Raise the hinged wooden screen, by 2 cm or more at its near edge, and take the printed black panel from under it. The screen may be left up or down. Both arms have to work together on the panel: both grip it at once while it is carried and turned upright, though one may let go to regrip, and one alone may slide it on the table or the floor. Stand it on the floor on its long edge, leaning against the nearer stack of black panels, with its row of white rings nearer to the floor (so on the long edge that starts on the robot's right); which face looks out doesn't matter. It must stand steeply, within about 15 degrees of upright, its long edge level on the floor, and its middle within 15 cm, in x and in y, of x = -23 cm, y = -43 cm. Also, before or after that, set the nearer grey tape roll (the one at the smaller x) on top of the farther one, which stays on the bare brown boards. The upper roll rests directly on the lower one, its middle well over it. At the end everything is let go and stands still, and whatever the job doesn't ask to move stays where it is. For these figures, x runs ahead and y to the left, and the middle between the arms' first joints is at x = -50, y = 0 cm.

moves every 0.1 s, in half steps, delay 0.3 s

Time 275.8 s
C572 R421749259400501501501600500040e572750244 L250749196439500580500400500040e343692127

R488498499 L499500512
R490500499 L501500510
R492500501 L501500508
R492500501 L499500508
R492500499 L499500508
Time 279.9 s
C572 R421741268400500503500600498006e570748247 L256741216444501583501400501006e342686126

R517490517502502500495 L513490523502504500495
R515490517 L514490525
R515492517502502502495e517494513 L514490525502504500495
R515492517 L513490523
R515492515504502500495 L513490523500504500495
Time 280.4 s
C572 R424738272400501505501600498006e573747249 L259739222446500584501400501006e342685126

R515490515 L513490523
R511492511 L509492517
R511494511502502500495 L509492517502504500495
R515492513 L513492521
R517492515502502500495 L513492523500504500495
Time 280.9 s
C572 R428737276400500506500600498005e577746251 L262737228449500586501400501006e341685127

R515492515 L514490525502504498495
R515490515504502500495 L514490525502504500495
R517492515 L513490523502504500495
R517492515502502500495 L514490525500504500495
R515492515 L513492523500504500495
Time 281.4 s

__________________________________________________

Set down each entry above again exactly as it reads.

Raise the hinged wooden screen, by 2 cm or more at its near edge, and take the printed black panel from under it. The screen may be left up or down. Both arms have to work together on the panel: both grip it at once while it is carried and turned upright, though one may let go to regrip, and one alone may slide it on the table or the floor. Stand it on the floor on its long edge, leaning against the nearer stack of black panels, with its row of white rings nearer to the floor (so on the long edge that starts on the robot's right); which face looks out doesn't matter. It must stand steeply, within about 15 degrees of upright, its long edge level on the floor, and its middle within 15 cm, in x and in y, of x = -23 cm, y = -43 cm. Also, before or after that, set the nearer grey tape roll (the one at the smaller x) on top of the farther one, which stays on the bare brown boards. The upper roll rests directly on the lower one, its middle well over it. At the end everything is let go and stands still, and whatever the job doesn't ask to move stays where it is. For these figures, x runs ahead and y to the left, and the middle between the arms' first joints is at x = -50, y = 0 cm.

moves every 0.1 s, in half steps, delay 0.3 s

Time 275.8 s
C572 R421749259400501501501600500040e572750244 L250749196439500580500400500040e343692127

R488498499 L499500512
R490500499 L501500510
R492500501 L501500508
R492500501 L499500508
R492500499 L499500508
Time 279.9 s
C572 R421741268400500503500600498006e570748247 L256741216444501583501400501006e342686126

R517490517502502500495 L513490523502504500495
R515490517 L514490525
R515492517502502502495e517494513 L514490525502504500495
R515492517 L513490523
R515492515504502500495 L513490523500504500495
Time 280.4 s
C572 R424738272400501505501600498006e573747249 L259739222446500584501400501006e342685126

R515490515 L513490523
R511492511 L509492517
R511494511502502500495 L509492517502504500495
R515492513 L513492521
R517492515502502500495 L513492523500504500495
Time 280.9 s
C572 R428737276400500506500600498005e577746251 L262737228449500586501400501006e341685127

R515492515 L514490525502504498495
R515490515504502500495 L514490525502504500495
R517492515 L513490523502504500495
R517492515502502500495 L514490525500504500495
R515492515 L513492523500504500495
Time 281.4 s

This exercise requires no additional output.